In 2001 Waller revived the connection between the Fitzwilliam Museum and Primavera by staging a joint exhibition entitled "Ceramics and Glass". New works by Alan Caiger-Smith and Peter Layton were shown. Primavera had received commissions from Cambridge University to design and craft pieces for colleges, including a pair of wooden candlesticks for St Catharine's College turned by Guy Ravine in 2008. Primavera displayed jewellery by the late Barbara Christie.

Numbers 10 and 11, King's Parade are a Grade II listed building.

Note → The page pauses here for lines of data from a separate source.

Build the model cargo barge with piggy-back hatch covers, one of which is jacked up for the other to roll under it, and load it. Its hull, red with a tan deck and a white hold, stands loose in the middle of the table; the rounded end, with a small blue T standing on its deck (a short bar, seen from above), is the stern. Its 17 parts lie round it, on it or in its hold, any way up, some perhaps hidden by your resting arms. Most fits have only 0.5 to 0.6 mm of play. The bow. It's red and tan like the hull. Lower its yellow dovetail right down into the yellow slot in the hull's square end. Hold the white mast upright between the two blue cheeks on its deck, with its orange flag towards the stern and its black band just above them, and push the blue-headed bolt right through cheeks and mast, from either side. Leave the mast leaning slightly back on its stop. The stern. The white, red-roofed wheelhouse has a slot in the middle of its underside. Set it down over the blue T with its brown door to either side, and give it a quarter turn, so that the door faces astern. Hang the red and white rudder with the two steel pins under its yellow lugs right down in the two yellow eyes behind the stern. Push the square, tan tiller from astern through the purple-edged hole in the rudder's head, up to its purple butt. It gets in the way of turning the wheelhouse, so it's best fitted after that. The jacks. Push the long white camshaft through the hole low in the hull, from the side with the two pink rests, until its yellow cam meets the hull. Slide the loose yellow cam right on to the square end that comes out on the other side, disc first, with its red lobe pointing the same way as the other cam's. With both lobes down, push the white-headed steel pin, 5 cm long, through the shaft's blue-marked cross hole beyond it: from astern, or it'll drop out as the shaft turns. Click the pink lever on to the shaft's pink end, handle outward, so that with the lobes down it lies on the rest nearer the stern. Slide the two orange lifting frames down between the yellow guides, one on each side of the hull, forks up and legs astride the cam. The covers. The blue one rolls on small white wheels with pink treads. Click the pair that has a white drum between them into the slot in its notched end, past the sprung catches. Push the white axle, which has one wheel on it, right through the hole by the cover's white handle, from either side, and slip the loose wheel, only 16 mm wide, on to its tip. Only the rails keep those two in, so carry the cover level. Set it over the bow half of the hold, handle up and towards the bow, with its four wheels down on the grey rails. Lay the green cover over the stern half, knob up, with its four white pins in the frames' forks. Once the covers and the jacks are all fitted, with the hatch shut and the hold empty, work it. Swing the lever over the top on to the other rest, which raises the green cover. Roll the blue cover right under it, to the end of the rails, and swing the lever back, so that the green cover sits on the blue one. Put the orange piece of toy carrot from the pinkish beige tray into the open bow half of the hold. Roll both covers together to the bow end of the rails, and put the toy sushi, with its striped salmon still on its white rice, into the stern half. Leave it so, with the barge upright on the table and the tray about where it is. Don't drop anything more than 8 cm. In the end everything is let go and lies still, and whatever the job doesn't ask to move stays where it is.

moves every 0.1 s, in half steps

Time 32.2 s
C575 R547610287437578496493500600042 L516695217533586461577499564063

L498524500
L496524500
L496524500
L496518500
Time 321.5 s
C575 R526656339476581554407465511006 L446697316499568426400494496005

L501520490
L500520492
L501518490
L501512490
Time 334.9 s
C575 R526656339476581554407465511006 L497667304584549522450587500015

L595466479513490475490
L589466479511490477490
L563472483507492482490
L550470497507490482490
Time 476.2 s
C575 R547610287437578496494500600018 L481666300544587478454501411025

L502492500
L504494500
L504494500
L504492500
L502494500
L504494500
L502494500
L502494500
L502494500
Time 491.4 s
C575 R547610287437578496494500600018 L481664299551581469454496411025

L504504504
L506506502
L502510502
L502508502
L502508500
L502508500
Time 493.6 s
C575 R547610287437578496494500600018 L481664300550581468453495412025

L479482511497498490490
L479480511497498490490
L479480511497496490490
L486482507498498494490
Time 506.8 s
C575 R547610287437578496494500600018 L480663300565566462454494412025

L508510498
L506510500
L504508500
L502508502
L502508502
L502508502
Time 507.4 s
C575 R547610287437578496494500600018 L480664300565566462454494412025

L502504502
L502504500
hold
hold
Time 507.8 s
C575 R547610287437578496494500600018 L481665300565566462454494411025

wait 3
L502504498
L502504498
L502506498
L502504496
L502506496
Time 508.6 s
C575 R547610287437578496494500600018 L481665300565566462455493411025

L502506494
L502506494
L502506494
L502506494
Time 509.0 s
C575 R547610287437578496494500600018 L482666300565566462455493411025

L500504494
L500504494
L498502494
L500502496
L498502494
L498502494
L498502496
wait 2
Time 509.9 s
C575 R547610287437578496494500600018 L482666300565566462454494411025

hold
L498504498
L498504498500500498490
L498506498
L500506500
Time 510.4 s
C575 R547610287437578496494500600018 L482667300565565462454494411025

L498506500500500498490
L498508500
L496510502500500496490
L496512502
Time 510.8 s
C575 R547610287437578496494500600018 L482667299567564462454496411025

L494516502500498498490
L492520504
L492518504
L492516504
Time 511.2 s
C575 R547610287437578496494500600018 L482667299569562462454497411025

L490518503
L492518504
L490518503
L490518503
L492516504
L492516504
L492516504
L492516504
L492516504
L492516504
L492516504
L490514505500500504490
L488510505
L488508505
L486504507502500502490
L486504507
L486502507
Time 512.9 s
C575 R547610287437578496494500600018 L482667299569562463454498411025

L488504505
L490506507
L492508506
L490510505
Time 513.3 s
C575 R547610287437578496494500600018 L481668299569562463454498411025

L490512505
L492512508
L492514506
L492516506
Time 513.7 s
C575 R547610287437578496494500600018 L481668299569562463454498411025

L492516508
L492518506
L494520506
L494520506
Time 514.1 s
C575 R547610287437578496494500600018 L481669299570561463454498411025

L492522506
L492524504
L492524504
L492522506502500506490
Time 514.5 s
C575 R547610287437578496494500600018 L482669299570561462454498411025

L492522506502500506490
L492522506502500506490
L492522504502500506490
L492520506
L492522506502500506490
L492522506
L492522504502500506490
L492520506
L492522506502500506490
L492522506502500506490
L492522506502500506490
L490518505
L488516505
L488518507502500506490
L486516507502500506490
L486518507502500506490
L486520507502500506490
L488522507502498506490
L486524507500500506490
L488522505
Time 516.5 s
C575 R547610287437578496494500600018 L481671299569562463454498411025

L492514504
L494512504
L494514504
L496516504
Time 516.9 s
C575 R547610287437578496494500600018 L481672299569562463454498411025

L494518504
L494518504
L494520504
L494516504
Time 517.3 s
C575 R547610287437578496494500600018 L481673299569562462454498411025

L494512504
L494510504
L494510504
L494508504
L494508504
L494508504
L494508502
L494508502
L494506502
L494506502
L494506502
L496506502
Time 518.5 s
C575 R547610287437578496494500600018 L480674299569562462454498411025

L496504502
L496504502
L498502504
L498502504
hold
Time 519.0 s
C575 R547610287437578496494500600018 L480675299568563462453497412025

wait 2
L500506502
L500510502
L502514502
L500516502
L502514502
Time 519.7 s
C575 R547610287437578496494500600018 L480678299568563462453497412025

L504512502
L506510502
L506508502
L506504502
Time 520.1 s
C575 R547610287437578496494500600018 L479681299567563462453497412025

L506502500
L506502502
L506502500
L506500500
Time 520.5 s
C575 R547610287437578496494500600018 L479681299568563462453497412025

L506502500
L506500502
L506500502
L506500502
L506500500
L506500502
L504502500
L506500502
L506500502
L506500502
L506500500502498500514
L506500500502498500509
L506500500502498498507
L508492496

In 2026, Primavera closed its King's Parade gallery, and moved to new premises at College Farm, Haddenham.

==Bibliography==
- Fisher, Sue. "Gallery with a difference". Cambridgeshire Life, July 2003. Pages 94–96.
- De Bruyne, John. "John de Bruyne's entrepreneur's view". Cambridge News, May 2007.
- Greg, Andrew. "Primavera: Pioneering Craft and Design 1945–1995”. Newcastle upon Tyne: Tyne and Wear Museums, 1995.
- Hobday, Alan, and Loxston, Rob. “The Fitzwilliam and Primavera: Ceramics and Glass”. Somerset: Field Print and Graphics Ltd, 2001.
- Crossley-Holland, Joan. “Contemporary Crafts”. British Art and Antique Year book 1985. Pages 71–74.
- Gartner, Peter J. “Art and Architecture: Musée d'Orsay". Oldenburg, Germany: Barnes and Noble, 2001.
- Cerver Francisco Asensio. “Interior Design Atlas”. Colgne: Konemann, 2000.